The figures show the number of parents using formal childcare fell from 55% in 2017 to 47% in 2022. The fall was greater for older children, with 71% of 5 to 11 years olds receiving any form of childcare in 2017 compared to 59% in 2022, whilst the figures for 0 to 4 year olds were 76% in 2017 and 71% in 2022.

Cost is one key factor. The figures show that since 2021 there has been an increase in the percentage of parents of children aged 0 to 4 years only who are finding it difficult or very difficult to meet their childcare costs, from just under a quarter in 2021 (24%) to around a third (32%) in 2022.

Availability is another issue. There was a fall in the percentage of parents with children aged 0 to 4 years who felt that the number of local childcare places was ‘about right’, from 46% in 2021 to 41% in 2022.  There was also an increase in the percentage of parents of children aged 0 to 4 years old who felt there were not enough childcare places, up from 28% in 2021 to 34% in 2022.  There was a similar increase in the percentage of parents with children aged 0 to 14 years who had problems finding flexible childcare.  A quarter (25%) of parents of children aged 0 to 14 years reported problems with finding childcare flexible enough to meet their needs, a rise from 21% in 2021.

Nevertheless, more mums are working, up 10% from 2010, and more mums are now working full time. In 2010, 25% of all mothers were working full time, but by 2022 this had almost doubled to 41%.  In 2010, 38% of mothers were working part time, but by 2022 this had decreased to 32%.

However, there was a decrease in the percentage of working mothers who reported that having reliable childcare helped them go to work.  In 2022, 38% of working mothers of 0 to 14 year olds said that having reliable childcare helped them go to work, a decrease from 42% in 2021. So what are they doing? Many seem to be relying on relatives. 62% of parents of pre-school children said they had relatives to help with childcare. Just eight per cent of working mothers said the 30 ‘free’ hours for three and four year olds helped the work, with that number only rising to 36% for those with children of that age.

The number of mums who work part time who said they would move full time work if there were on barriers fell from 17% in 2021 to 12% in 2022. Just under half (49%) of non-working mothers said that if they could arrange good quality childcare that was convenient, reliable and affordable, they would prefer to go out to work.
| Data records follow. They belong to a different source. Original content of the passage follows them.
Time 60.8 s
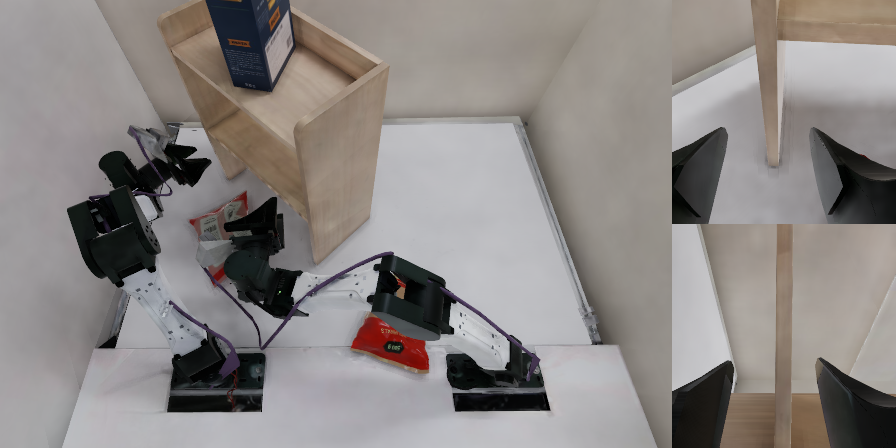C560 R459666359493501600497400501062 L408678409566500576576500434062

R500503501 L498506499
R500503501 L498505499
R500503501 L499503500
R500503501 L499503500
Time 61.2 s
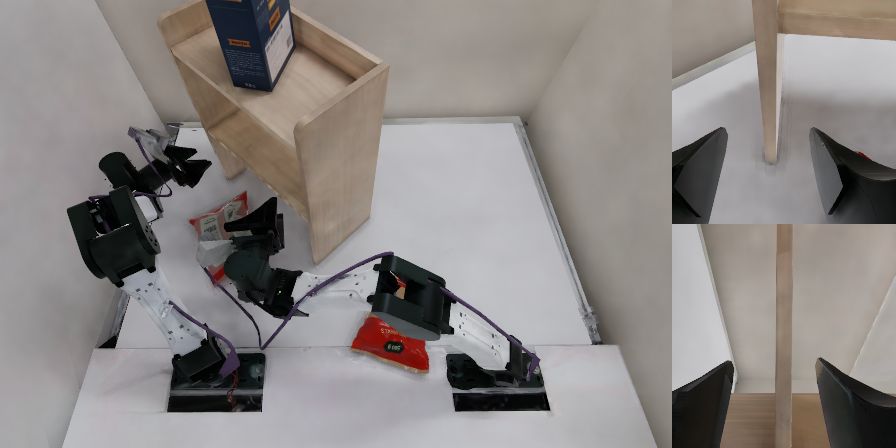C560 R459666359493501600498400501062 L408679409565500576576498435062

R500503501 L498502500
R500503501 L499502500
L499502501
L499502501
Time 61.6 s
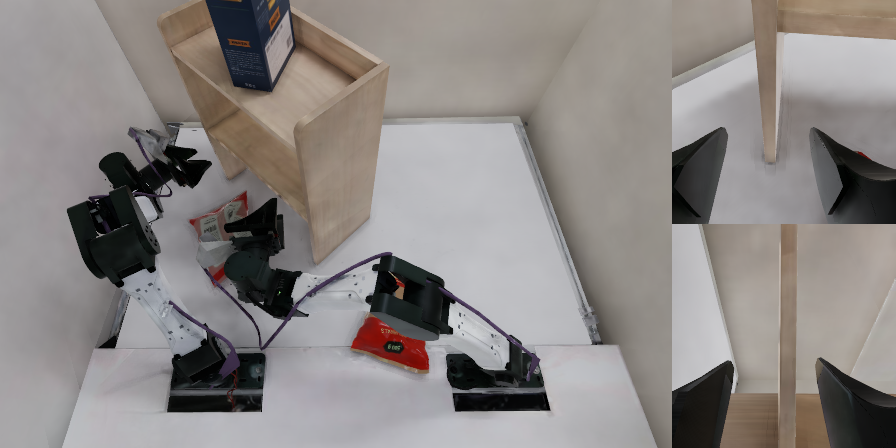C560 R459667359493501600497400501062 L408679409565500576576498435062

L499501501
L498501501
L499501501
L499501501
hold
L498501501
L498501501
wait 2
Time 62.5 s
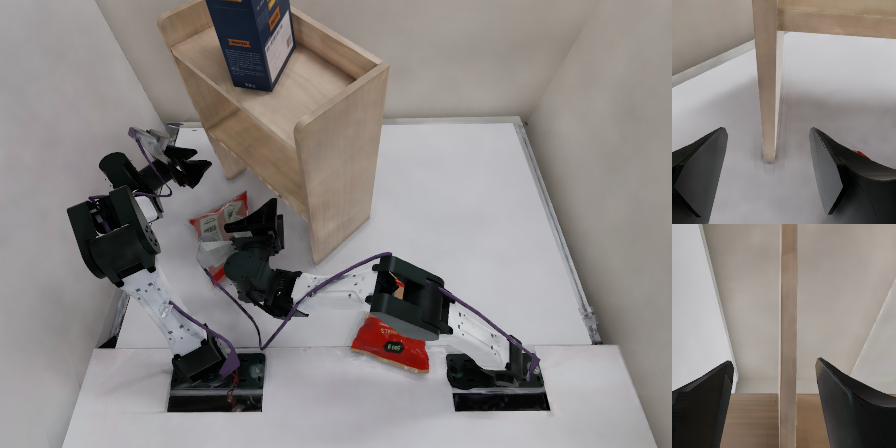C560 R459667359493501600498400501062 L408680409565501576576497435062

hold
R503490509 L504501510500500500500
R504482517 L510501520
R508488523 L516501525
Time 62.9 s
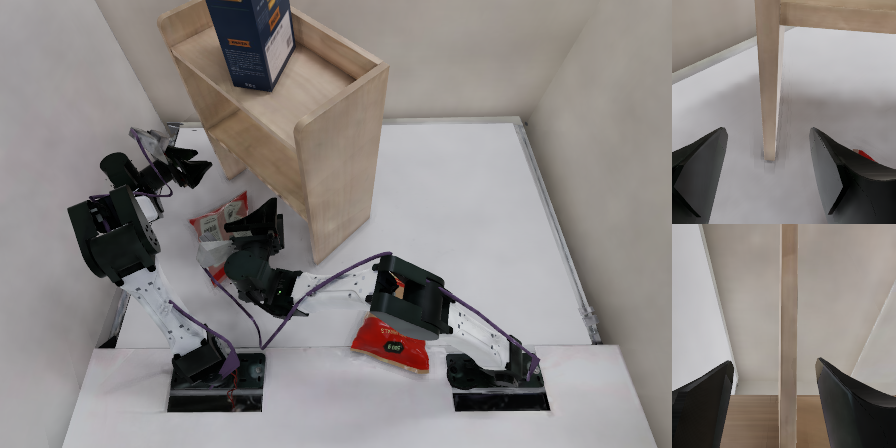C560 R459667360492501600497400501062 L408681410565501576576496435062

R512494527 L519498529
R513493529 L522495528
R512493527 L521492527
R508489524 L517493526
Neil Leitch, CEO of the Early Years Alliance, said: “Today’s survey results show exactly what happens when you leave a sector underfunded and inadequately supported.

“Not only are almost a third of families with pre-school aged children struggling with early years costs, but 34% said there were not enough childcare and early years places. We know that nurseries, pre-schools and childminders doing all they can to both keep costs down for parents and provide flexible places, but when faced with years of underfunding and an ever-worsening recruitment and retention crisis, it is fast becoming an impossible task.

“What’s more, the fact only 60% of mothers with children under four said having reliable childcare helped them to work is deeply concerning, especially when considering the upcoming expansion of the 30-hour-offer. If the system is not working now, adding more hours while continuing to underfund providers is clearly only going to make the situation much worse.”